Subversion Repositories QNX 8.QNX8 LLVM/Clang compiler suite

//==- llvm/Analysis/MemoryBuiltins.h - Calls to memory builtins --*- C++ -*-==//

//

// Part of the LLVM Project, under the Apache License v2.0 with LLVM Exceptions.

// See https://llvm.org/LICENSE.txt for license information.

// SPDX-License-Identifier: Apache-2.0 WITH LLVM-exception

//

//===----------------------------------------------------------------------===//

//

// This family of functions identifies calls to builtin functions that allocate

// or free memory.

//

//===----------------------------------------------------------------------===//

#ifndef LLVM_ANALYSIS_MEMORYBUILTINS_H

#define LLVM_ANALYSIS_MEMORYBUILTINS_H

#include "llvm/ADT/APInt.h"

#include "llvm/ADT/DenseMap.h"

#include "llvm/ADT/SmallPtrSet.h"

#include "llvm/Analysis/TargetFolder.h"

#include "llvm/Analysis/TargetLibraryInfo.h"
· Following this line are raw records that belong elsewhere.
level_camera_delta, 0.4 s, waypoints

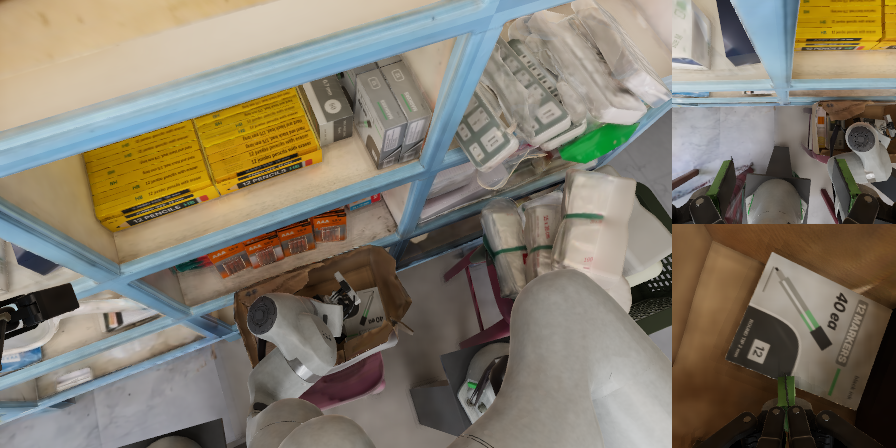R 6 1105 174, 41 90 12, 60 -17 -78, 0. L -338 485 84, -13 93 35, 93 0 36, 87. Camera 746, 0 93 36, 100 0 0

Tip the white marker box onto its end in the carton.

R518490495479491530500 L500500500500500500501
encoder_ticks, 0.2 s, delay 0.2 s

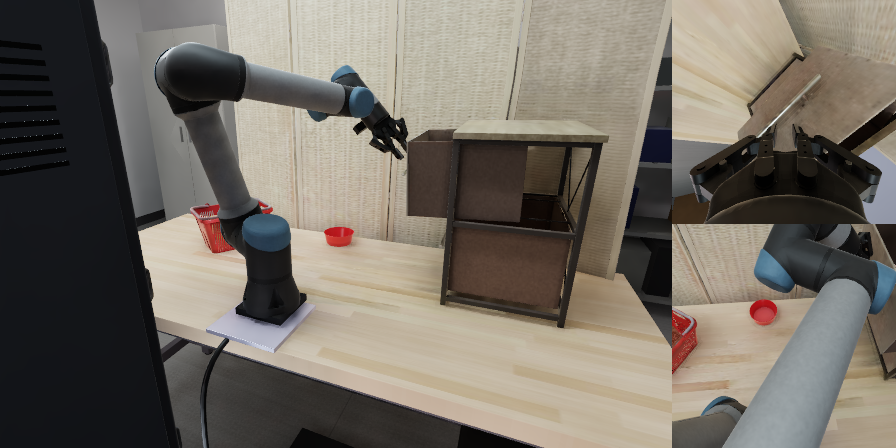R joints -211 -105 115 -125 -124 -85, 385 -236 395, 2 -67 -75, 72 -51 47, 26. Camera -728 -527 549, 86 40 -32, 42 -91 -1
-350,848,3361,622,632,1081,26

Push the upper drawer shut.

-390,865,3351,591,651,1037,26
#include "llvm/IR/IRBuilder.h"

#include "llvm/IR/InstVisitor.h"

#include "llvm/IR/ValueHandle.h"

#include <cstdint>

#include <optional>

#include <utility>

namespace llvm {

class AllocaInst;

class AAResults;

class Argument;

class ConstantPointerNull;

class DataLayout;

class ExtractElementInst;

class ExtractValueInst;

class GEPOperator;

class GlobalAlias;

class GlobalVariable;

class Instruction;

class IntegerType;

class IntrinsicInst;

class IntToPtrInst;

class LLVMContext;

class LoadInst;

class PHINode;

class SelectInst;

class Type;

class UndefValue;

class Value;

/// Tests if a value is a call or invoke to a library function that

/// allocates or reallocates memory (either malloc, calloc, realloc, or strdup

/// like).

bool isAllocationFn(const Value *V, const TargetLibraryInfo *TLI);

bool isAllocationFn(const Value *V,

                    function_ref<const TargetLibraryInfo &(Function &)> GetTLI);

/// Tests if a value is a call or invoke to a library function that

/// allocates memory via new.

bool isNewLikeFn(const Value *V, const TargetLibraryInfo *TLI);

/// Tests if a value is a call or invoke to a library function that

/// allocates memory similar to malloc or calloc.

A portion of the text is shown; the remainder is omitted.